Este acontecimento do século XIII parece que está
rondando o imaginário dos católicos depois da eleição do papa Francisco. O que
vou dizer agora o faço apenas com o intuito de socializar algo que para grande
parte dos católicos engajados ou que acompanham minimamente as notícias da
Igreja e do atual papa não é novidade.
Em primeiro lugar é o primeiro para da história
que escolhe o nome de Francisco. A escolha do nome já pode indicar imediatamente
que existe toda uma inspiração de um papado, na esteira evangélica de uma Igreja
pobre e concretamente vivida pelo pobrezinho de Assis. Há uma analogia que não
se explica fazendo a transposição de uma época para outra, sem uma devida
hermenêutica e contextualização. O fato é que há uma convergência comum entre os
dois momentos, que á a crise da Instituição, marcada por uma série de problemas
e desafios.
O nome tem se evidenciado nos constantes gestos
testemunhados pelo papa, que se traduzem numa kenosis que atinge sobremaneira o
exercício do poder. Prova disto é que o papa nomeou uma comissão de oito
cardeais (Conselho de Cardeais), de vários continentes, iniciando assim o
diálogo para a reforma da Cúria e este fato está gerando muitas expectativas.
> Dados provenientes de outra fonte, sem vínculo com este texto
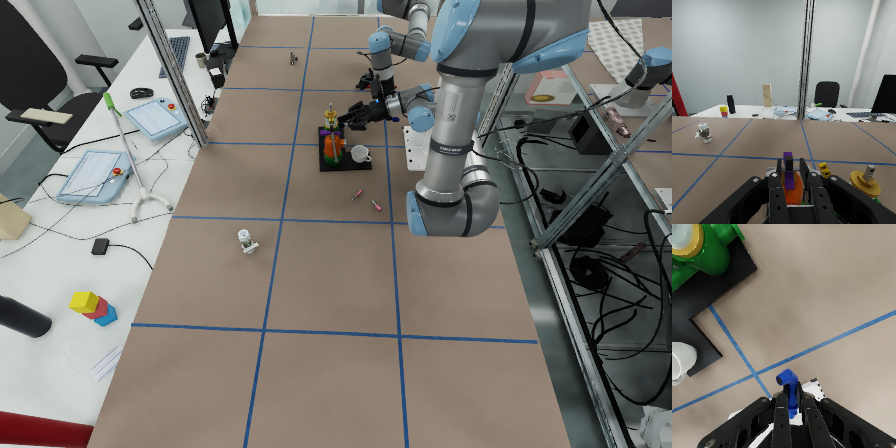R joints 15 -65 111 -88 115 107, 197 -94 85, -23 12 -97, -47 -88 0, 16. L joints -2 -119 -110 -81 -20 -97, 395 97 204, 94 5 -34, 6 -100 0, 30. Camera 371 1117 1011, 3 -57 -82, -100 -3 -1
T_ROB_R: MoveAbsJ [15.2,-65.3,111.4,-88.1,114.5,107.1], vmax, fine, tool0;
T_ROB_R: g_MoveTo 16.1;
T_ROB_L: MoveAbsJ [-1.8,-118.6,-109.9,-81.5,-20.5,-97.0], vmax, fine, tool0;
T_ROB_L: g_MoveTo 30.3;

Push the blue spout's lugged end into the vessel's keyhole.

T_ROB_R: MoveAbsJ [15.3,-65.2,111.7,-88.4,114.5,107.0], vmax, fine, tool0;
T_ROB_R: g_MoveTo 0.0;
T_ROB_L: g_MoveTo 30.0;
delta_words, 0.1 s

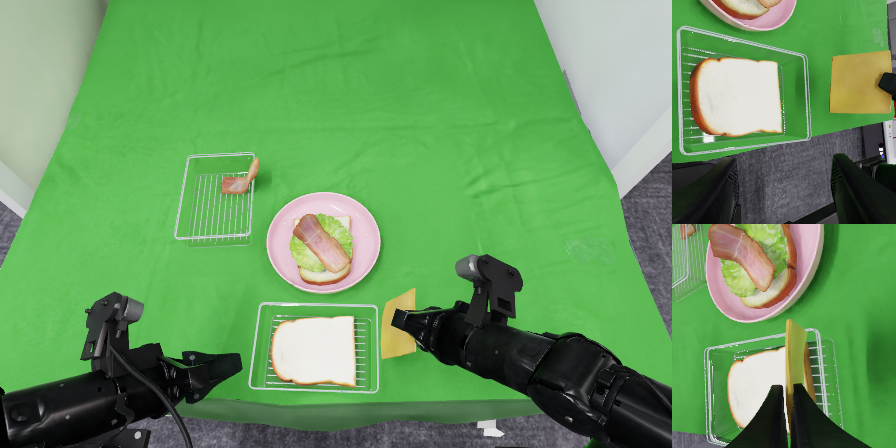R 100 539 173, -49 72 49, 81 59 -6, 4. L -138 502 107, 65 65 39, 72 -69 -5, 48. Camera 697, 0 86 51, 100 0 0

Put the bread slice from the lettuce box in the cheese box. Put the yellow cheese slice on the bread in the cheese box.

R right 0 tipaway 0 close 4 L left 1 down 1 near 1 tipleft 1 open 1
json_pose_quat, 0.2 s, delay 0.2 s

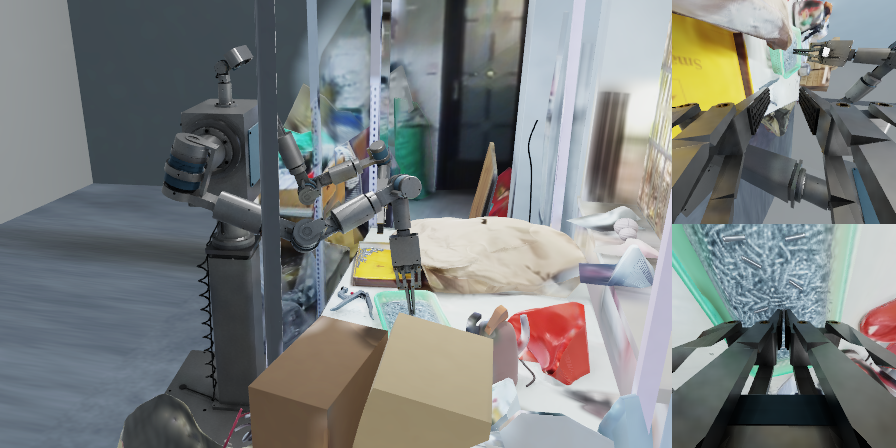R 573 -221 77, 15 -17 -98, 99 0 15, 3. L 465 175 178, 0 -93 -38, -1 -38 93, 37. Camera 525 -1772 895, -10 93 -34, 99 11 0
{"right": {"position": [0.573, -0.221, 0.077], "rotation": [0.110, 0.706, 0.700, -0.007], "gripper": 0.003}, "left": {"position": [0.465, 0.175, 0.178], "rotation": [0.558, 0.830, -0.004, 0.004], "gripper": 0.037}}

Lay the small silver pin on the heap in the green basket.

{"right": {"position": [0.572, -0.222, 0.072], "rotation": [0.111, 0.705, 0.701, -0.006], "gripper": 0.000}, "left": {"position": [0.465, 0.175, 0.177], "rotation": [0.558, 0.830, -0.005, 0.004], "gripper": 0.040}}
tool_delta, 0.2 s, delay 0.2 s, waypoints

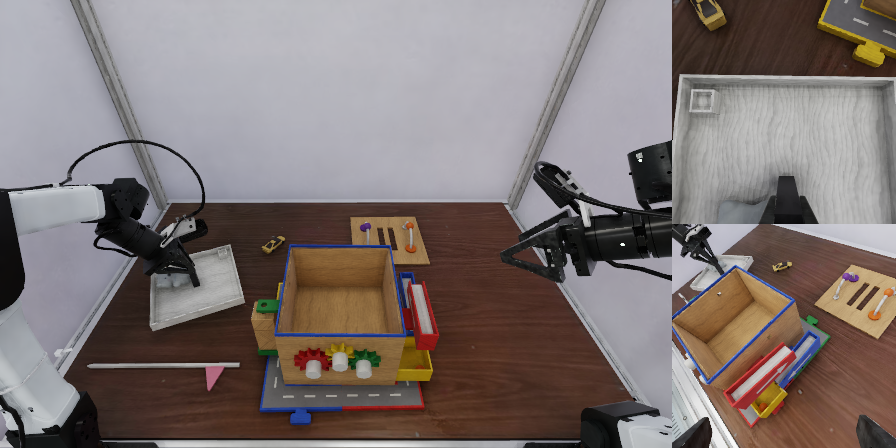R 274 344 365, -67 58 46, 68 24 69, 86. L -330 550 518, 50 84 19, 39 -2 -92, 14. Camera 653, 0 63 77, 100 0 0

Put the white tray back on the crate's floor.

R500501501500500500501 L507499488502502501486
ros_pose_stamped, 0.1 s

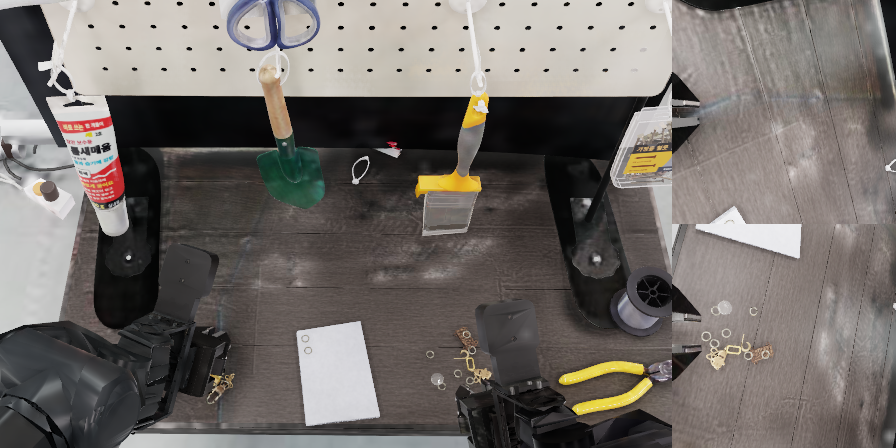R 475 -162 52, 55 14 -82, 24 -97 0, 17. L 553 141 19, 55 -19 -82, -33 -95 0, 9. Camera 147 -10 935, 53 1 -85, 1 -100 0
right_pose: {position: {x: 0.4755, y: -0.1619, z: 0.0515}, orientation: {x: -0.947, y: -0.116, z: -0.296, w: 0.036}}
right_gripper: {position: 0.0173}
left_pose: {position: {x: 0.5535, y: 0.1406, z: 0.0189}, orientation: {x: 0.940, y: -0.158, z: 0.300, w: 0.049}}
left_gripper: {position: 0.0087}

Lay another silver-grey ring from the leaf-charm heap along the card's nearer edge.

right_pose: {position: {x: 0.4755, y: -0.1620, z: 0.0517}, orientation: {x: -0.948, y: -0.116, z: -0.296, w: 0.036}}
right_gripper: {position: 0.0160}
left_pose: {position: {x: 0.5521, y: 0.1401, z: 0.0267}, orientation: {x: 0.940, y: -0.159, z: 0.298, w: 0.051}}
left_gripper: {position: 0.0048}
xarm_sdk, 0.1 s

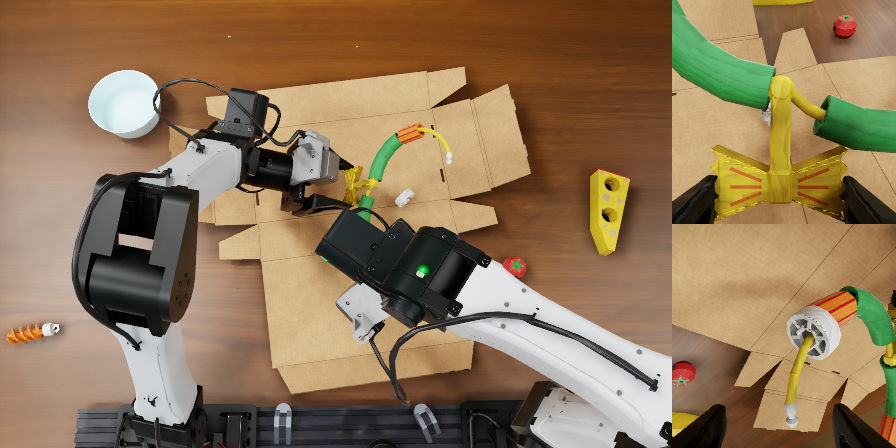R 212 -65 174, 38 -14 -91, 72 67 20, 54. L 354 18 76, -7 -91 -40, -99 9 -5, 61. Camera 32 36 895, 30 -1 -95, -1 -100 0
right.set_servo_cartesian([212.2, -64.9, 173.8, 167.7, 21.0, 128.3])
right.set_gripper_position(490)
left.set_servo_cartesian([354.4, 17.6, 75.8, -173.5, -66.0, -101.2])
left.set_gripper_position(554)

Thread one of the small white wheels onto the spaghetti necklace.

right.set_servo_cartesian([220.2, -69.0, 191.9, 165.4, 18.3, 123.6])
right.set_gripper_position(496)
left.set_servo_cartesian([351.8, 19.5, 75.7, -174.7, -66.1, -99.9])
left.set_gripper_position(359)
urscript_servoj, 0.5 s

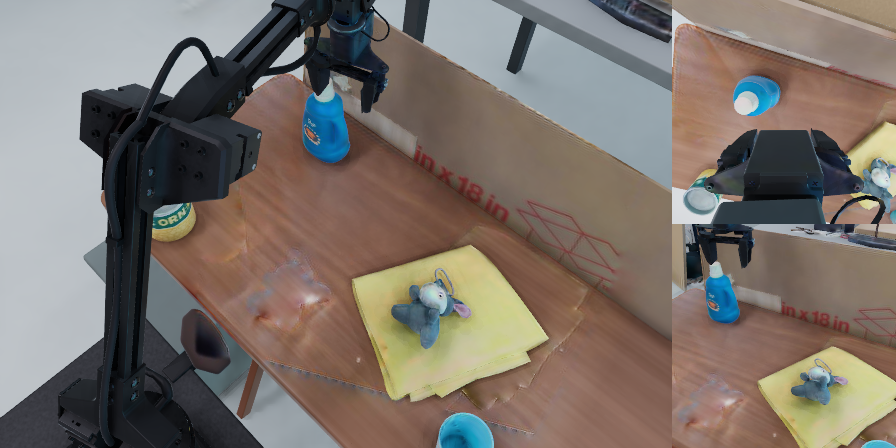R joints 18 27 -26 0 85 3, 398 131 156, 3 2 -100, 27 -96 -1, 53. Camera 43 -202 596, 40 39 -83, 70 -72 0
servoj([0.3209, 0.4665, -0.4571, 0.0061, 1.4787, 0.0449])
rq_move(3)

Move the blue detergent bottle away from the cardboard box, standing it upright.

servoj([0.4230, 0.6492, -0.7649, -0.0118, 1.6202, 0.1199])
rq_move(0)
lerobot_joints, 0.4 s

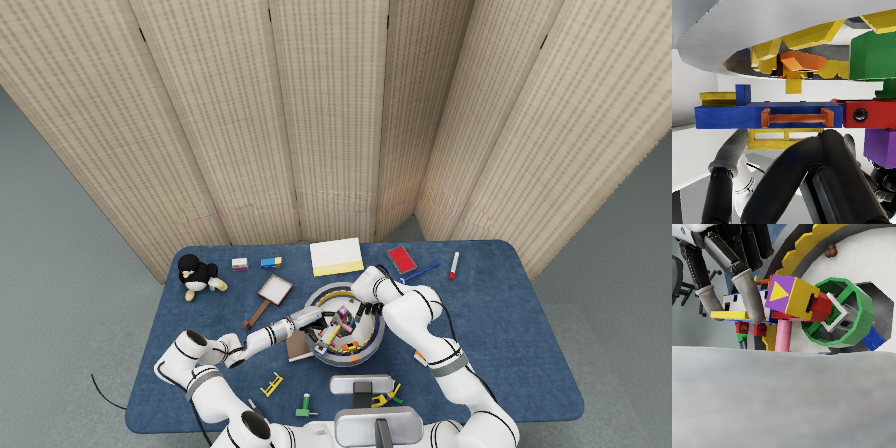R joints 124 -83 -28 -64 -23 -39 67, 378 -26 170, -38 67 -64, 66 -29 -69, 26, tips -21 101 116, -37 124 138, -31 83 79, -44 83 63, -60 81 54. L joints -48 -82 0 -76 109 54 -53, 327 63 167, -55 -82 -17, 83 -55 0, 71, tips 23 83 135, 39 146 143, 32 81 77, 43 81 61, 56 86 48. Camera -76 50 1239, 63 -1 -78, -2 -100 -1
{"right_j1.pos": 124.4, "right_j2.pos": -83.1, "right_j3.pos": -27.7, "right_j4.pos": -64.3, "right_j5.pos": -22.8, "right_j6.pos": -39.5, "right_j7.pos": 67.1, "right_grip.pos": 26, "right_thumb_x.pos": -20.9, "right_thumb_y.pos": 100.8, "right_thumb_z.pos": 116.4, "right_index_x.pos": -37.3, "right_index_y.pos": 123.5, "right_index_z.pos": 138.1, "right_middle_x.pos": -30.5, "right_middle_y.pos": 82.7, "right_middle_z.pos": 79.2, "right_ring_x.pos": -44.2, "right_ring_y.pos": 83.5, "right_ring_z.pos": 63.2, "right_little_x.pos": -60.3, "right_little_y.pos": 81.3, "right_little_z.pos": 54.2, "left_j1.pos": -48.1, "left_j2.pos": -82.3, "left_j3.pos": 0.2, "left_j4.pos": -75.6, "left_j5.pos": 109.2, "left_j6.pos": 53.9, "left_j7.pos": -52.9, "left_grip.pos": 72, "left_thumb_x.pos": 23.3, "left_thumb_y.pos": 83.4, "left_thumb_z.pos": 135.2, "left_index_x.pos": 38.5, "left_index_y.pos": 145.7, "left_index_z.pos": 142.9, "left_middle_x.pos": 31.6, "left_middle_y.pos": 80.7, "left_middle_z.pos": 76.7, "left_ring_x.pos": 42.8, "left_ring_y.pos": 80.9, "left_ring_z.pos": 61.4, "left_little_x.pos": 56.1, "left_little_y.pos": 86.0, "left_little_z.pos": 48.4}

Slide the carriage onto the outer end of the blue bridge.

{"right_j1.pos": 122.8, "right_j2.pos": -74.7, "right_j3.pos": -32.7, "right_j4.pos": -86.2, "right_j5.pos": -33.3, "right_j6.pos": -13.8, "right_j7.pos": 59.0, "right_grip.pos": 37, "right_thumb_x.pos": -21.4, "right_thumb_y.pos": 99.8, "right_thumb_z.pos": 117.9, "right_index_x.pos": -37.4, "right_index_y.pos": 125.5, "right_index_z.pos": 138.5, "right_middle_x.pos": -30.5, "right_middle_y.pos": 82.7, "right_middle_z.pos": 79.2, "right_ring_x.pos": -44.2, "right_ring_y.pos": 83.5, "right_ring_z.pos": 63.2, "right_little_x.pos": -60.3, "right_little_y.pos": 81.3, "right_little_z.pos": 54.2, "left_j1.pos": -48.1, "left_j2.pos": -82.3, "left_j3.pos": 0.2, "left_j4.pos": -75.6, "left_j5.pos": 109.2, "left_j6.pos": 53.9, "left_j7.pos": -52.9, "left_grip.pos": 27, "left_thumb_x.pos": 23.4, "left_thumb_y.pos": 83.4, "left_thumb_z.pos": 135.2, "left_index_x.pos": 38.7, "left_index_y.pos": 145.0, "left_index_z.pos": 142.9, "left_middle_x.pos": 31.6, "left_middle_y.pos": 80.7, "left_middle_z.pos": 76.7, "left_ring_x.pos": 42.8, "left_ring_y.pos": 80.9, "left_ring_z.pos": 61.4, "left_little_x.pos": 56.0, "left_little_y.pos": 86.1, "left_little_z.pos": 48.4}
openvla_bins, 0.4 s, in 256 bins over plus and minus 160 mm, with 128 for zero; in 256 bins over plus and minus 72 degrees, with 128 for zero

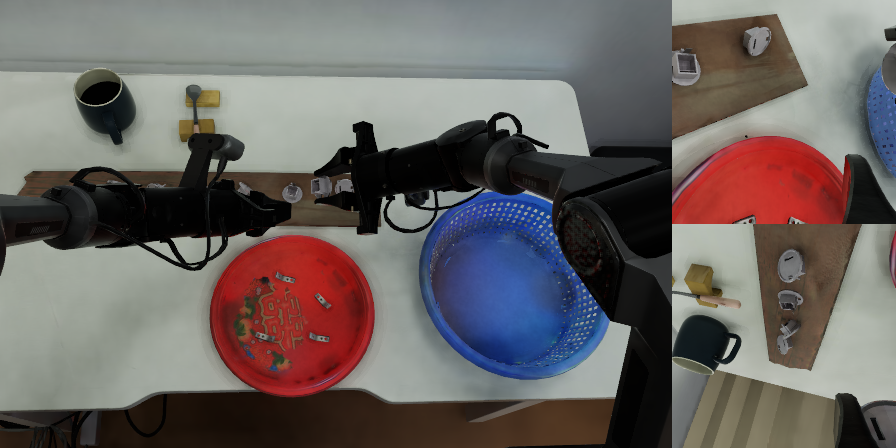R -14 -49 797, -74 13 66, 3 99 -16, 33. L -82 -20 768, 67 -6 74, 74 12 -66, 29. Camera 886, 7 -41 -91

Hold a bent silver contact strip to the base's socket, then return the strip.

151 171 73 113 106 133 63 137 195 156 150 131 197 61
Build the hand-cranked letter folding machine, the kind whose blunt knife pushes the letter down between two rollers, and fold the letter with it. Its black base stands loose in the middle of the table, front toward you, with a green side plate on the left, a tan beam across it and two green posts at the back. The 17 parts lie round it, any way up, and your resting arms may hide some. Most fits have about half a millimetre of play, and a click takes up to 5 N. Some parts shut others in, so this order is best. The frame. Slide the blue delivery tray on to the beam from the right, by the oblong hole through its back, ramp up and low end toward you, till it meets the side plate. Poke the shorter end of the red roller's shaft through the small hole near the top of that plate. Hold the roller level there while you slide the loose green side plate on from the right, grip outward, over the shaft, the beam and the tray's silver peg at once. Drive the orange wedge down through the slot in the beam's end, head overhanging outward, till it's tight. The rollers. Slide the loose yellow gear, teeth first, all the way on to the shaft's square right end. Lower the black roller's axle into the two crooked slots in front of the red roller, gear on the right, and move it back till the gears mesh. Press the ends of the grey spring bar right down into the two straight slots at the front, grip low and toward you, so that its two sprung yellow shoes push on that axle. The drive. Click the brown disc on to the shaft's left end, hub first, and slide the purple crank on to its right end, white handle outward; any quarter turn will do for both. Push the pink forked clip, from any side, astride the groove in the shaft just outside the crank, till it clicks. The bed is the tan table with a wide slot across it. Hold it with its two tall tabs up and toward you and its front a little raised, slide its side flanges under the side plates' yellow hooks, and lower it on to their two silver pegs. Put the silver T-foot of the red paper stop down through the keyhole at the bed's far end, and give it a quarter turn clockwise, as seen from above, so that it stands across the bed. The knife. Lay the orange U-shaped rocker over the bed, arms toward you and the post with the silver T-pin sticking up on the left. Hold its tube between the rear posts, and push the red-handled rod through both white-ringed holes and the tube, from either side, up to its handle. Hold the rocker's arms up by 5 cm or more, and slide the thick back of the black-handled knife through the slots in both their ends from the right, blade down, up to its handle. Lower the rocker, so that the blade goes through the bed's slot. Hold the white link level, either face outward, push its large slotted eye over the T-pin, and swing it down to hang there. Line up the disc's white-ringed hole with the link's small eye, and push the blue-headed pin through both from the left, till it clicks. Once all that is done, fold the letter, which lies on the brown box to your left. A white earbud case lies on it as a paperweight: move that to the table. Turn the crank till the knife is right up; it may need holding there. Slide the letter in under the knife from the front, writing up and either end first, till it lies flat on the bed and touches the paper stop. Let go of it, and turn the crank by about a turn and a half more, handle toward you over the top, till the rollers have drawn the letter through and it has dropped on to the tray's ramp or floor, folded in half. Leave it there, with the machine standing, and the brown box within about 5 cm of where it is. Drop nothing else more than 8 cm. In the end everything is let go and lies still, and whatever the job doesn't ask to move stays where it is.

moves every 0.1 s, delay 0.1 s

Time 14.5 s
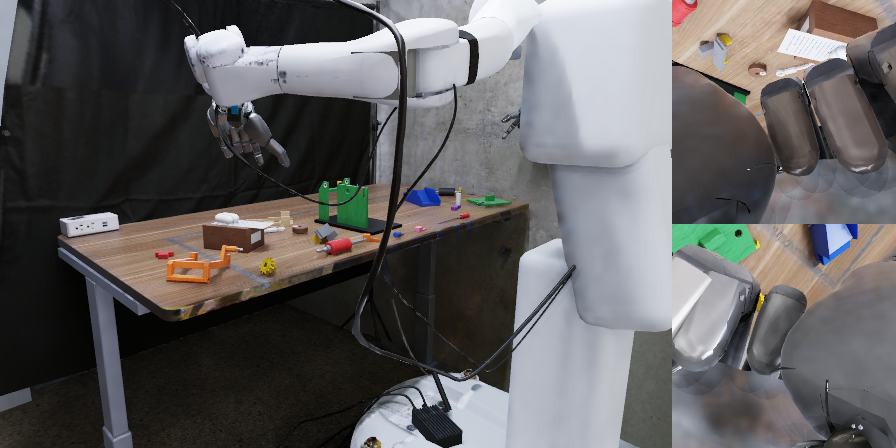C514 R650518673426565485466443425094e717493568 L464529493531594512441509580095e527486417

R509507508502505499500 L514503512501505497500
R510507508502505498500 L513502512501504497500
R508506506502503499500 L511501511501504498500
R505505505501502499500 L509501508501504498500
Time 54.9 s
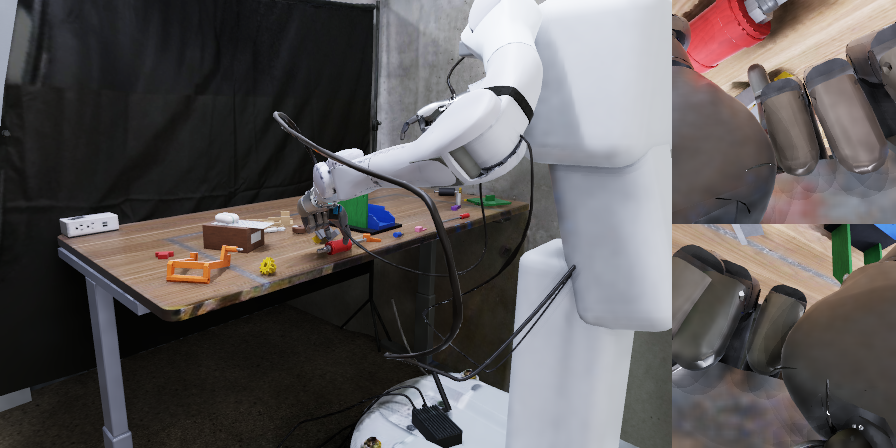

Percebam a coincidência dos dias em que o papa se reuniu com referida Comissão –
de 1º a três de outubro, portanto finalizou no dia do trânsito de São Francisco.
No dia 4 de outubro, (Dia de São Francisco), o papa foi a Assis acompanhado
desta Comissão o que aponta possivelmente para as necessárias restaurações de
que a Igreja necessita para hoje, tendo como paradigma evidentemente a pessoa e
a proposta de Jesus Cristo, com inspiração no nome que escolheu que deve apontar
para toda uma espiritualidade franciscana, para grandes aspectos de seu
pontificado.
Por aquilo que tem evidenciado, uma pergunta: Que
rumo está tomando a Igreja no pontificado do papa Francisco? Se não dá para
perceber de forma sistemática qual o rumo, os indicativos através dos gestos,
todos eles simples, mas que se agigantam pelo fato de ser testemunhado pelo papa
que quebra protocolos e, diga-se de passagem, inesperados, são claros. Lembro
entre inúmeros exemplos que poderia citar, a sua aparição no dia da eleição
pedindo para o povo o abençoar, ter ido ao hotel após sua eleição pagar sua
conta, no Rio de Janeiro no papa-móvel dispensou o vidro prova de bala que o
separava povo e quando usava o carro era um muito simples e com os vidros
baixados; no dia 19 de agosto deu uma entrevista à revista italiana Civiltà
Cattolica – ali o entrevistador perguntou ao Papa que Igreja ele “sonha”, qual a
maior necessidade da Igreja neste momento histórico?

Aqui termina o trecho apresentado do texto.